Five minutes and two songs later, Mr. Morgan came down the stairs, frowning grumpily at being disturbed. He could hear the brassy voice and guitar as he skirted the edge of the crowd to the desk. He bent his head and Sidney told him about the Negro in the corner, how everyone else had gone quiet when he started playing. Mr. Morgan nodded, his eyes flicking. He knew that colored singers were allowed on the porches of hotels during tobacco season, but it was as far as they got, and it was down in the country, where it didn't matter.
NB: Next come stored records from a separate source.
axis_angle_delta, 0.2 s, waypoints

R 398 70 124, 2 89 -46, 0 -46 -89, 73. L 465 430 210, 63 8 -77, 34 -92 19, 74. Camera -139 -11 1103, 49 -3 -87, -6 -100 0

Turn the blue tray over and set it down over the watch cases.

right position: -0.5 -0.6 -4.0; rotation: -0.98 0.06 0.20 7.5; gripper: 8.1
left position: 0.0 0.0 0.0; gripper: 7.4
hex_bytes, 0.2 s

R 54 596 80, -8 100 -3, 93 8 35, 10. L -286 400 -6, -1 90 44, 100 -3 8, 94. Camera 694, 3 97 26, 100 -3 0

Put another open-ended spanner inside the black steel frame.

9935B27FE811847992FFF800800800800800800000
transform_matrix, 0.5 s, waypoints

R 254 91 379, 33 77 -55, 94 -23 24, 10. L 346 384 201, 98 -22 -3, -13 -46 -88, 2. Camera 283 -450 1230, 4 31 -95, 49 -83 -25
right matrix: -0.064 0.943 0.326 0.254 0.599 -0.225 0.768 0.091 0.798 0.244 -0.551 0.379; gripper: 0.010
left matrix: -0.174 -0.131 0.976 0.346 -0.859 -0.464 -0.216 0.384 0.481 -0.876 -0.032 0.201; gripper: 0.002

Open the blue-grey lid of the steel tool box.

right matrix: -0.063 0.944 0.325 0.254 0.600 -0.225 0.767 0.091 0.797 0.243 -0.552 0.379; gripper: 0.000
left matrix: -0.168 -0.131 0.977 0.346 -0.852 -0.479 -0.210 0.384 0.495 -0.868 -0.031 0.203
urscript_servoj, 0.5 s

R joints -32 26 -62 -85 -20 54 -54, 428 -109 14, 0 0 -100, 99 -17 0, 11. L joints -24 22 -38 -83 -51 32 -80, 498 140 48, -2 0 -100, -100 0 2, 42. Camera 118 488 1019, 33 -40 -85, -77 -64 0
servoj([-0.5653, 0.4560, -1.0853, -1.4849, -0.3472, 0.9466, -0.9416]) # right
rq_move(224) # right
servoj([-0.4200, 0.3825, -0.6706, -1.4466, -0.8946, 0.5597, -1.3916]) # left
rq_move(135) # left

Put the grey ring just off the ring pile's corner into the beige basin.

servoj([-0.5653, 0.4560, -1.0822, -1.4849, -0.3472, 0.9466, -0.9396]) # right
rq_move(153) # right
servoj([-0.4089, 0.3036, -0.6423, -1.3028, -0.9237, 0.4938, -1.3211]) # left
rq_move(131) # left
He walked to the staircase and mounted a half-dozen steps so he could see over the crowd. A circle had opened around a young, well-dressed Negro with a big-boxed guitar. The manager, who knew more than a little about good music, perked an ear, momentarily entranced despite himself. This was no street-corner moaner; the man's voice had depth and timbre, and he picked his guitar with his fingers, so that it sounded like a piano. The song ended to applause and a swell of chatter. There were calls for more, and the Negro started another song, this one in a minor key.

 

Big star fallin', mama, faint long fore day

Big star fallin', mama, faint long fore day

 

Mr. Morgan stood there listening for another half minute. As good as the fellow sounded, he couldn't let this go on. He descended the steps and worked his way back to the front desk to whisper instructions to the clerk.

 

Someone came knocking early on Joe's door, a hard thump that brought him out of his sleep in a sharp jerk. Blinking, he imagined Adeline out there or, worse, Sweet with one of his big kitchen knives in hand.

He turned his head, saw only the impression of Pearl's body, and caught the scent she'd left on the sheets, a mixture of magnolia perfume and an earthier musk. A bleary glance around the room told him that she had dressed and gone, all without a sound.

“Who is it?” he called.

“Message!” a voice called out. A folded sheet of paper appeared under the door. Then quiet footsteps receded down the hall.

Joe sat up and swung his legs off the bed, gazing blankly at the paper as the night before came back to him.

Pearl, working her lush magic, had cadged her way into his room, then used her other charms to work her way into the bed. He knew he needed to ask her about the Payne mansion, but before he could speak the first word, she had dropped onto the mattress and stretched her long, sinewy, heavy-breasted body, stunning him as if he'd been poleaxed. He hadn't seen her in almost six months and, as always, it was like he was meeting her for the first time, being dazed by her beauty and overcome by her carnal heat all over again. So he surrendered all over again.

As he tumbled with her, he said, “Sweet's going to kill me.”

To which she replied, “Then I better make this worth it.”

Joe had laughed, because she could do it. Then he groaned a little. There was nothing funny about what her brother would do if he found out he'd let her in. He had as much as made a promise to stay away from her and the Inman Park burglary was all the more reason to keep it. He just couldn't do it.

Sitting on the bed, he revisited the blissful moments just before they settled down to sleep. He had been too drowsy and too
drunk on her to make his brain work enough to ask her about Saturday night. The one time he started to, she put her lips to his ear and said, “Don't worry, it's going to be all right,” as if she'd read his mind. That was the last thing he remembered before he drifted into the sweet cocoon of her body curling around him.

That tender memory went away, and his smile with it. He had told himself they'd talk about it in the morning, only to find she had slipped away before he could get to it. Frowning at the paper on the floor, he came back to the hard present, wondering if now might be a good time to pack his suitcase, go by Schoen Alley to offer a last farewell to Little Jesse, and catch the next thing smoking out of Union Depot.